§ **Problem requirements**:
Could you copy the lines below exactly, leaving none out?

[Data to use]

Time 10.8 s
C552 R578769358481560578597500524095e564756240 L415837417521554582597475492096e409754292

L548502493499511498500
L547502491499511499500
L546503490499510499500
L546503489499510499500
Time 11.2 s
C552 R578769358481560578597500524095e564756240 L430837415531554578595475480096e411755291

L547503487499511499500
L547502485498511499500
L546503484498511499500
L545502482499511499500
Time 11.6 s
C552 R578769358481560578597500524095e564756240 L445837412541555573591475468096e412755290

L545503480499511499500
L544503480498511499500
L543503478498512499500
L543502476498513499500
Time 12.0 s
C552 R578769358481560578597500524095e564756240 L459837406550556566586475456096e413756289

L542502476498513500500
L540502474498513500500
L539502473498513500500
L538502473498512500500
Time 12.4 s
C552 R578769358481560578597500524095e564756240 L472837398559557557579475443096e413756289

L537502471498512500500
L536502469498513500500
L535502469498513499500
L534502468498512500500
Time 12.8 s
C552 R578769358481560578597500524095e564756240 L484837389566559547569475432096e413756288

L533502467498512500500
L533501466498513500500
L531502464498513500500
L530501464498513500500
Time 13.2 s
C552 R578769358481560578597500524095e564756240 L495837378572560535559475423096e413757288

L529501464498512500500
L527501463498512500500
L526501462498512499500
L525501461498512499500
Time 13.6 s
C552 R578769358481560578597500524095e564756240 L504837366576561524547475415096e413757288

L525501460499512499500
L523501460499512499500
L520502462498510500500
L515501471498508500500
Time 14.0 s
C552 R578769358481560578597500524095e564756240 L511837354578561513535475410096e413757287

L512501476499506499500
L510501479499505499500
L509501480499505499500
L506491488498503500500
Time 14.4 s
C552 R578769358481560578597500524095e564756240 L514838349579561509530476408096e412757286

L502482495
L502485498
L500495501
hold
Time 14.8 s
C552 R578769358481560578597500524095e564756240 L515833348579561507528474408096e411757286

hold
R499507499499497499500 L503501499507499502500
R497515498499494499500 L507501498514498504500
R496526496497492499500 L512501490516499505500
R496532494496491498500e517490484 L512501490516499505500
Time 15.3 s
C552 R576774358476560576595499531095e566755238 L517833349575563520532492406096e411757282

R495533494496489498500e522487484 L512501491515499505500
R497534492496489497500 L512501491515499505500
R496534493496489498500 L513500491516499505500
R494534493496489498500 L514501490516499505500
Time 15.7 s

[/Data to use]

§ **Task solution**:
Time 10.8 s
C552 R578769358481560578597500524095e564756240 L415837417521554582597475492096e409754292

L548502493499511498500
L547502491499511499500
L546503490499510499500
L546503489499510499500
Time 11.2 s
C552 R578769358481560578597500524095e564756240 L430837415531554578595475480096e411755291

L547503487499511499500
L547502485498511499500
L546503484498511499500
L545502482499511499500
Time 11.6 s
C552 R578769358481560578597500524095e564756240 L445837412541555573591475468096e412755290

L545503480499511499500
L544503480498511499500
L543503478498512499500
L543502476498513499500
Time 12.0 s
C552 R578769358481560578597500524095e564756240 L459837406550556566586475456096e413756289

L542502476498513500500
L540502474498513500500
L539502473498513500500
L538502473498512500500
Time 12.4 s
C552 R578769358481560578597500524095e564756240 L472837398559557557579475443096e413756289

L537502471498512500500
L536502469498513500500
L535502469498513499500
L534502468498512500500
Time 12.8 s
C552 R578769358481560578597500524095e564756240 L484837389566559547569475432096e413756288

L533502467498512500500
L533501466498513500500
L531502464498513500500
L530501464498513500500
Time 13.2 s
C552 R578769358481560578597500524095e564756240 L495837378572560535559475423096e413757288

L529501464498512500500
L527501463498512500500
L526501462498512499500
L525501461498512499500
Time 13.6 s
C552 R578769358481560578597500524095e564756240 L504837366576561524547475415096e413757288

L525501460499512499500
L523501460499512499500
L520502462498510500500
L515501471498508500500
Time 14.0 s
C552 R578769358481560578597500524095e564756240 L511837354578561513535475410096e413757287

L512501476499506499500
L510501479499505499500
L509501480499505499500
L506491488498503500500
Time 14.4 s
C552 R578769358481560578597500524095e564756240 L514838349579561509530476408096e412757286

L502482495
L502485498
L500495501
hold
Time 14.8 s
C552 R578769358481560578597500524095e564756240 L515833348579561507528474408096e411757286

hold
R499507499499497499500 L503501499507499502500
R497515498499494499500 L507501498514498504500
R496526496497492499500 L512501490516499505500
R496532494496491498500e517490484 L512501490516499505500
Time 15.3 s
C552 R576774358476560576595499531095e566755238 L517833349575563520532492406096e411757282

R495533494496489498500e522487484 L512501491515499505500
R497534492496489497500 L512501491515499505500
R496534493496489498500 L513500491516499505500
R494534493496489498500 L514501490516499505500
Time 15.7 s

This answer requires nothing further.